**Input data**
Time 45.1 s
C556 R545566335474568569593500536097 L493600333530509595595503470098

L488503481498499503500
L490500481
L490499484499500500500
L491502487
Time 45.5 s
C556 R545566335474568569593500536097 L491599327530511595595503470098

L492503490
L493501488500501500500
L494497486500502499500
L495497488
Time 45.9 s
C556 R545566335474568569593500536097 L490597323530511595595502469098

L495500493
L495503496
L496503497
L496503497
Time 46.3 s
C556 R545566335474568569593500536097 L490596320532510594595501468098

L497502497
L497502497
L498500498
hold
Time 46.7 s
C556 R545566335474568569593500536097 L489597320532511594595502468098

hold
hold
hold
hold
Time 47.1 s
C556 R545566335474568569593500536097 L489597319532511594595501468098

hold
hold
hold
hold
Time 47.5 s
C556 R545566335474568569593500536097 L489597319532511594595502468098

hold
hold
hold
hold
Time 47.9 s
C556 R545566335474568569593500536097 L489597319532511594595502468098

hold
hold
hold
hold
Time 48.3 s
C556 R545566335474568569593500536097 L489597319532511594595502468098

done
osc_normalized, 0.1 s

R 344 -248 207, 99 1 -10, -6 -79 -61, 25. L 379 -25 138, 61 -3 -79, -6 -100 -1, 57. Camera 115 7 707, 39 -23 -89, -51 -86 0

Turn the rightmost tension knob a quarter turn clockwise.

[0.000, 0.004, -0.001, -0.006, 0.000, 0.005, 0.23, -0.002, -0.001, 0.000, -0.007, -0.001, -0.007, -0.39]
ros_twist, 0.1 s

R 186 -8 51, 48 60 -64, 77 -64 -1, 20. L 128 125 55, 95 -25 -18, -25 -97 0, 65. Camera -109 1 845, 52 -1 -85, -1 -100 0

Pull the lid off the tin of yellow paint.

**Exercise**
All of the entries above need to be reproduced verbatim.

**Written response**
Time 45.1 s
C556 R545566335474568569593500536097 L493600333530509595595503470098

L488503481498499503500
L490500481
L490499484499500500500
L491502487
Time 45.5 s
C556 R545566335474568569593500536097 L491599327530511595595503470098

L492503490
L493501488500501500500
L494497486500502499500
L495497488
Time 45.9 s
C556 R545566335474568569593500536097 L490597323530511595595502469098

L495500493
L495503496
L496503497
L496503497
Time 46.3 s
C556 R545566335474568569593500536097 L490596320532510594595501468098

L497502497
L497502497
L498500498
hold
Time 46.7 s
C556 R545566335474568569593500536097 L489597320532511594595502468098

hold
hold
hold
hold
Time 47.1 s
C556 R545566335474568569593500536097 L489597319532511594595501468098

hold
hold
hold
hold
Time 47.5 s
C556 R545566335474568569593500536097 L489597319532511594595502468098

hold
hold
hold
hold
Time 47.9 s
C556 R545566335474568569593500536097 L489597319532511594595502468098

hold
hold
hold
hold
Time 48.3 s
C556 R545566335474568569593500536097 L489597319532511594595502468098

done
osc_normalized, 0.1 s

R 344 -248 207, 99 1 -10, -6 -79 -61, 25. L 379 -25 138, 61 -3 -79, -6 -100 -1, 57. Camera 115 7 707, 39 -23 -89, -51 -86 0

Turn the rightmost tension knob a quarter turn clockwise.

[0.000, 0.004, -0.001, -0.006, 0.000, 0.005, 0.23, -0.002, -0.001, 0.000, -0.007, -0.001, -0.007, -0.39]
ros_twist, 0.1 s

R 186 -8 51, 48 60 -64, 77 -64 -1, 20. L 128 125 55, 95 -25 -18, -25 -97 0, 65. Camera -109 1 845, 52 -1 -85, -1 -100 0

Pull the lid off the tin of yellow paint.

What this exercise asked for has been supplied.